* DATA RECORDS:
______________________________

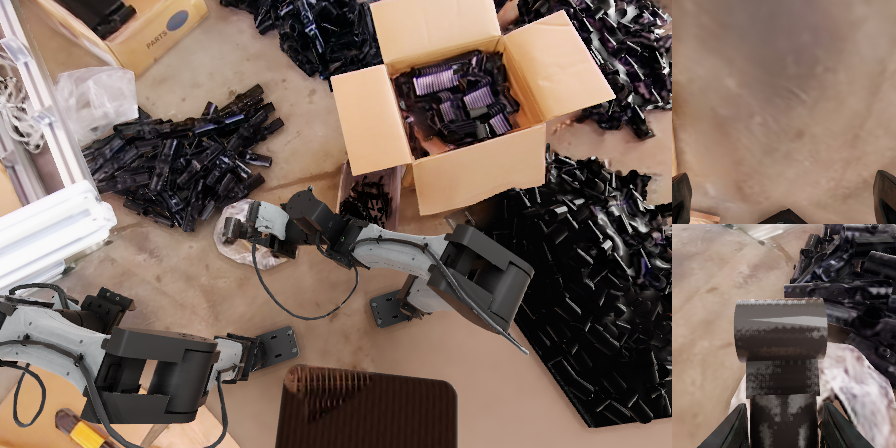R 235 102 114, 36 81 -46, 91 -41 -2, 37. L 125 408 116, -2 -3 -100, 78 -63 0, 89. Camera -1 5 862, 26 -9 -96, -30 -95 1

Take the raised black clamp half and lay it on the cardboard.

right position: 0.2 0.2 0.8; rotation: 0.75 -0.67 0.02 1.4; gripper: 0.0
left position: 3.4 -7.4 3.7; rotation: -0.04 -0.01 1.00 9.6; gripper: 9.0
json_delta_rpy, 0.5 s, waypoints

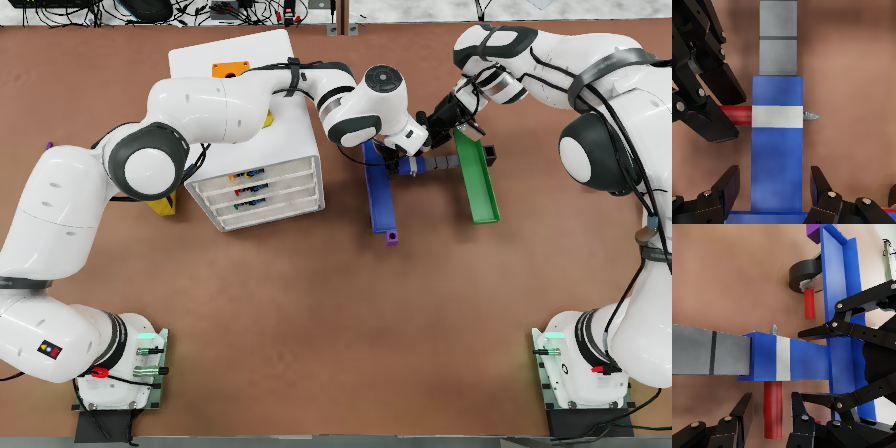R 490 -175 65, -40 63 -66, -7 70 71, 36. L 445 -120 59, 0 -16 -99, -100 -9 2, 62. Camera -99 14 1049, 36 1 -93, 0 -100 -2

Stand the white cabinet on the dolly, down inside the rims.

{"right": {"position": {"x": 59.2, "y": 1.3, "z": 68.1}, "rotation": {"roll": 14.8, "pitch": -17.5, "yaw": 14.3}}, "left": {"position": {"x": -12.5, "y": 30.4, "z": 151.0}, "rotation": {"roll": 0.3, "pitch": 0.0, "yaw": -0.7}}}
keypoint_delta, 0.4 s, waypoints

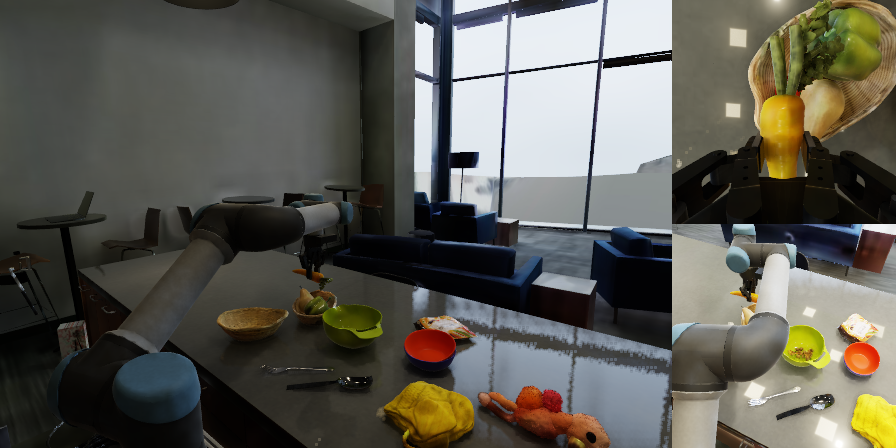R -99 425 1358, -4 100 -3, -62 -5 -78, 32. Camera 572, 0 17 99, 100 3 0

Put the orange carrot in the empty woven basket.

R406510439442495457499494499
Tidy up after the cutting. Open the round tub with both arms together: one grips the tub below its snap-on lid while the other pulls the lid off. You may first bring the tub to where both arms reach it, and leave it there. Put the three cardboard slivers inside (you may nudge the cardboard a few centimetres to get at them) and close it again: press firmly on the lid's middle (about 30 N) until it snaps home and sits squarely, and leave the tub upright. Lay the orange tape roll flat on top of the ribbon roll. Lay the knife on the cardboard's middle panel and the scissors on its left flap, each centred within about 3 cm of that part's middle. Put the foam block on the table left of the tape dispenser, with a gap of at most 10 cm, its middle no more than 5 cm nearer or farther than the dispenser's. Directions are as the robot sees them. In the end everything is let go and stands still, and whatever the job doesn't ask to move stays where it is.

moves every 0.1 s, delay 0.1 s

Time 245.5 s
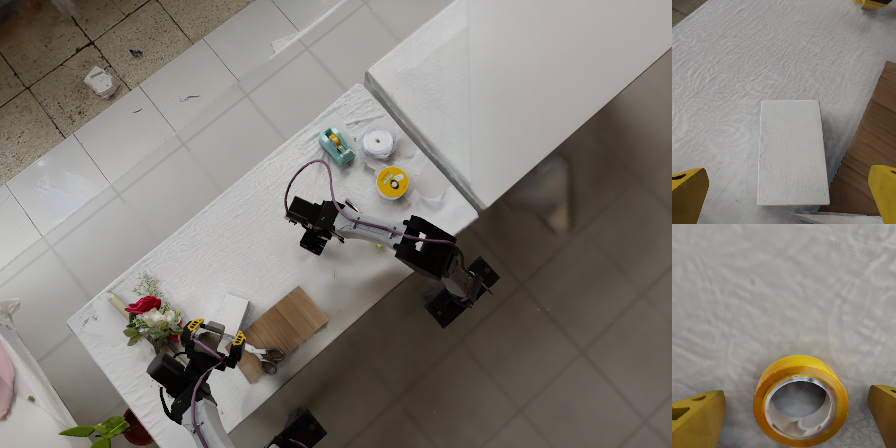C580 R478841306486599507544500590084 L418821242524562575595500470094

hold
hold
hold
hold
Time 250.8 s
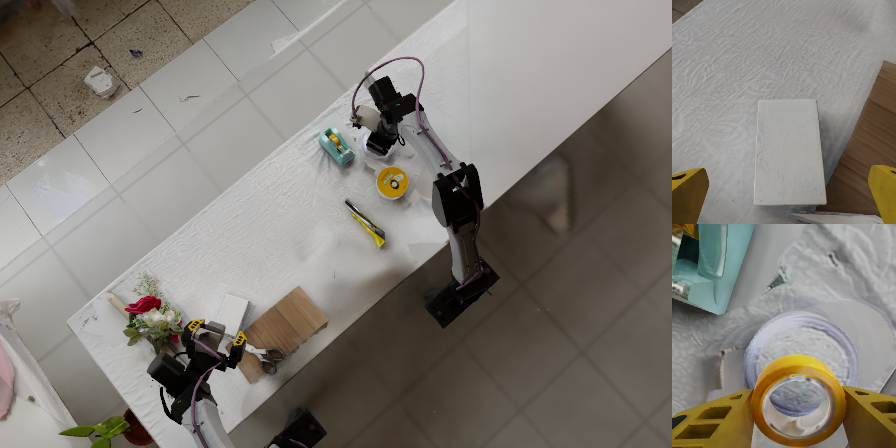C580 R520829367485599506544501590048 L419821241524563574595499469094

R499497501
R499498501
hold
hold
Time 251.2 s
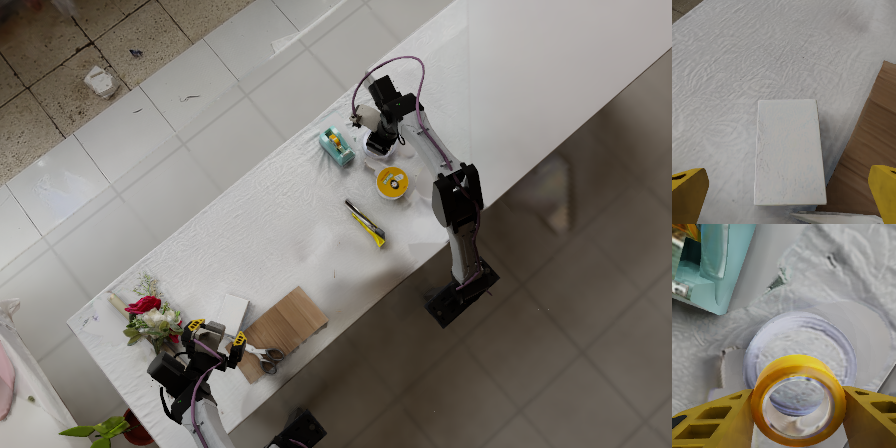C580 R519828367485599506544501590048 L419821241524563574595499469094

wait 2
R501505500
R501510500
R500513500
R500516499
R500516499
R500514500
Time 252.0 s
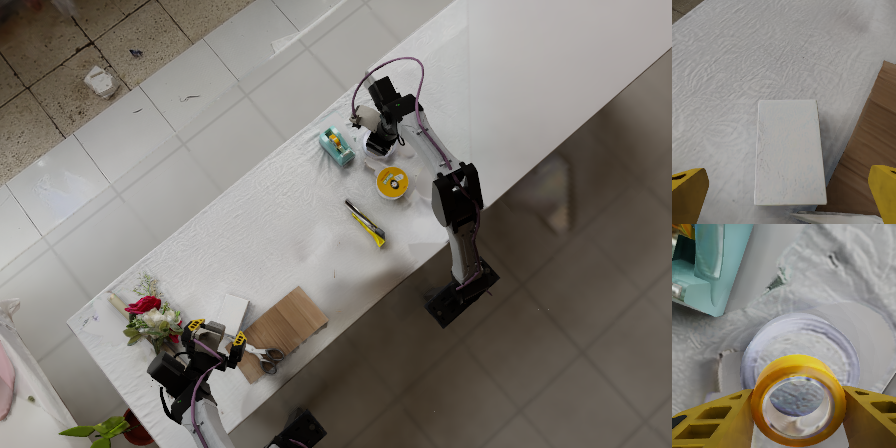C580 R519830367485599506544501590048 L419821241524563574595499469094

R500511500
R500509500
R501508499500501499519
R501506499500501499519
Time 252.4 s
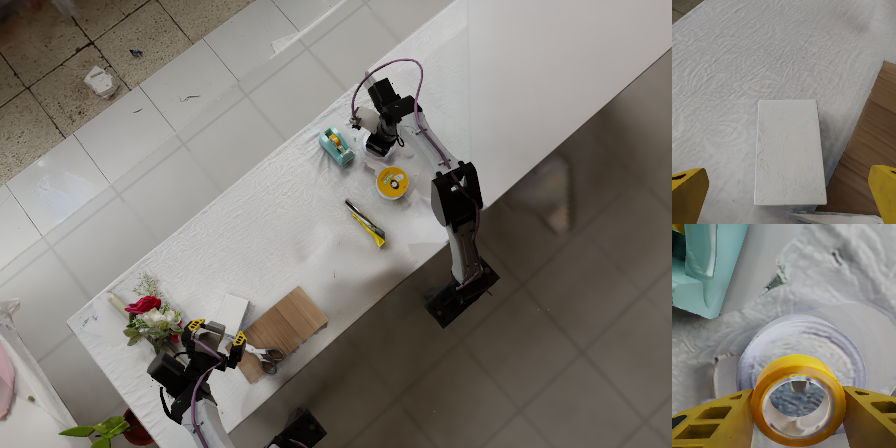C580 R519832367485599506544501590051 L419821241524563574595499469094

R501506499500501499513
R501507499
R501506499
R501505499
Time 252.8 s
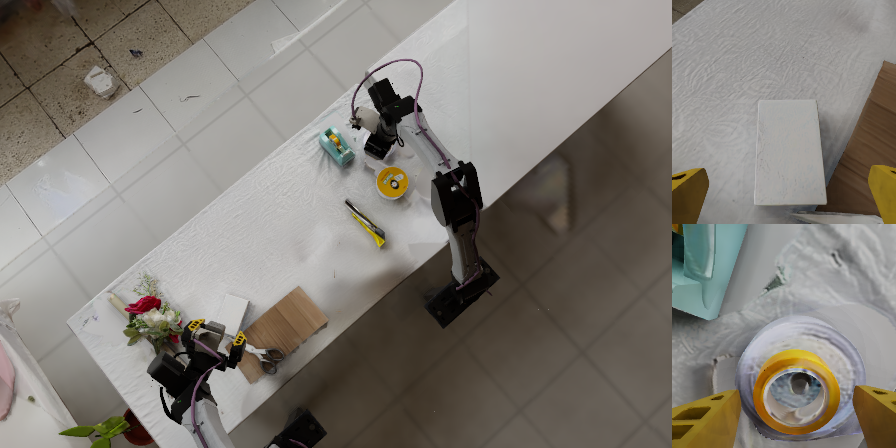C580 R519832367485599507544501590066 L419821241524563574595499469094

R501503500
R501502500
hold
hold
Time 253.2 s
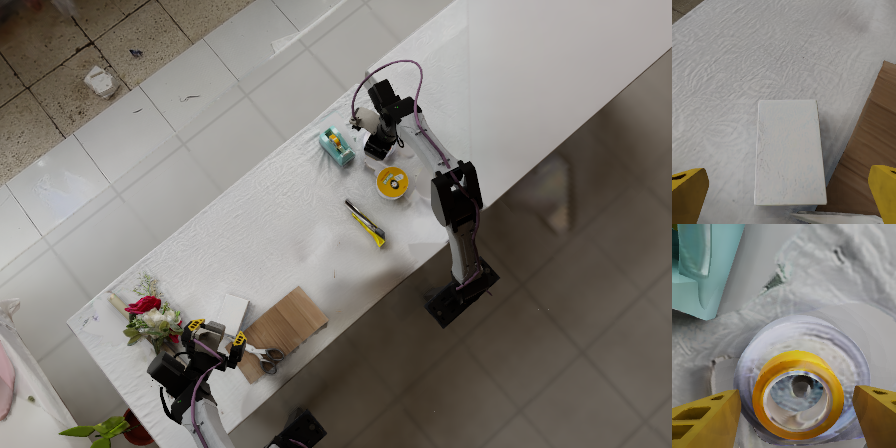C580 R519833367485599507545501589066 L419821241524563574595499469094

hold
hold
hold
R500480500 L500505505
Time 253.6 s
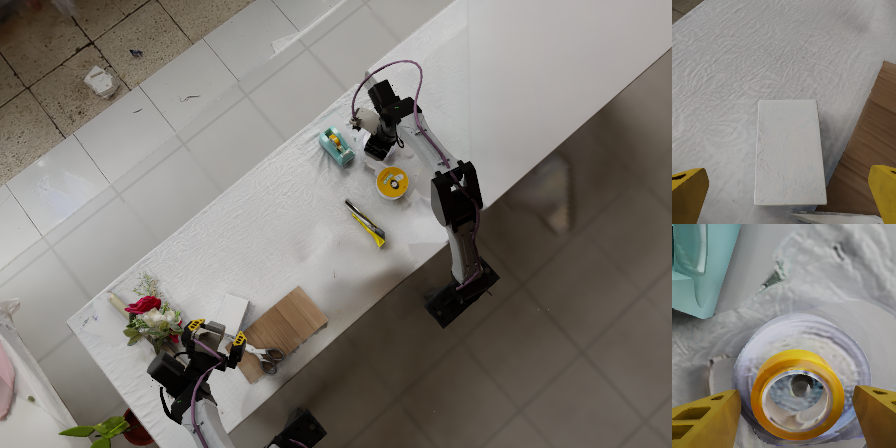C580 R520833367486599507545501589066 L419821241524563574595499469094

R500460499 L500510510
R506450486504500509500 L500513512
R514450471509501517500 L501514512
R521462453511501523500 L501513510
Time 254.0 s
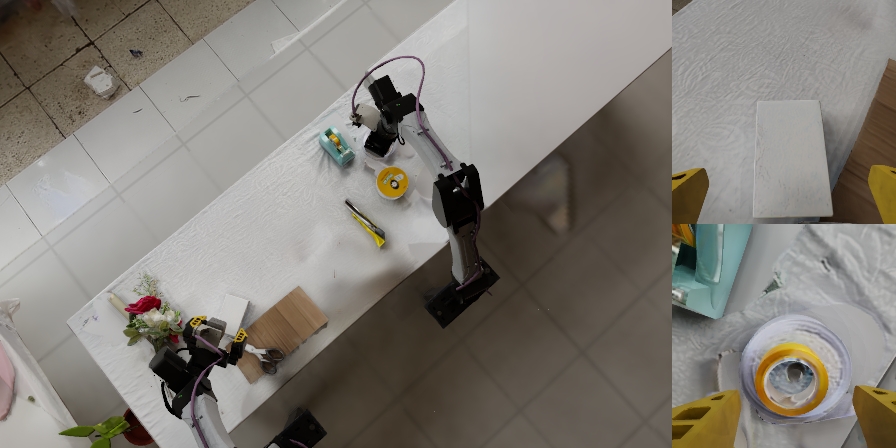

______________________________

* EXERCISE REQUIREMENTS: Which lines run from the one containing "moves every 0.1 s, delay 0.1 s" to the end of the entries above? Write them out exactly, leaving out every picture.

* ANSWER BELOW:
moves every 0.1 s, delay 0.1 s

Time 245.5 s
C580 R478841306486599507544500590084 L418821242524562575595500470094

hold
hold
hold
hold
Time 250.8 s
C580 R520829367485599506544501590048 L419821241524563574595499469094

R499497501
R499498501
hold
hold
Time 251.2 s
C580 R519828367485599506544501590048 L419821241524563574595499469094

wait 2
R501505500
R501510500
R500513500
R500516499
R500516499
R500514500
Time 252.0 s
C580 R519830367485599506544501590048 L419821241524563574595499469094

R500511500
R500509500
R501508499500501499519
R501506499500501499519
Time 252.4 s
C580 R519832367485599506544501590051 L419821241524563574595499469094

R501506499500501499513
R501507499
R501506499
R501505499
Time 252.8 s
C580 R519832367485599507544501590066 L419821241524563574595499469094

R501503500
R501502500
hold
hold
Time 253.2 s
C580 R519833367485599507545501589066 L419821241524563574595499469094

hold
hold
hold
R500480500 L500505505
Time 253.6 s
C580 R520833367486599507545501589066 L419821241524563574595499469094

R500460499 L500510510
R506450486504500509500 L500513512
R514450471509501517500 L501514512
R521462453511501523500 L501513510
Time 254.0 s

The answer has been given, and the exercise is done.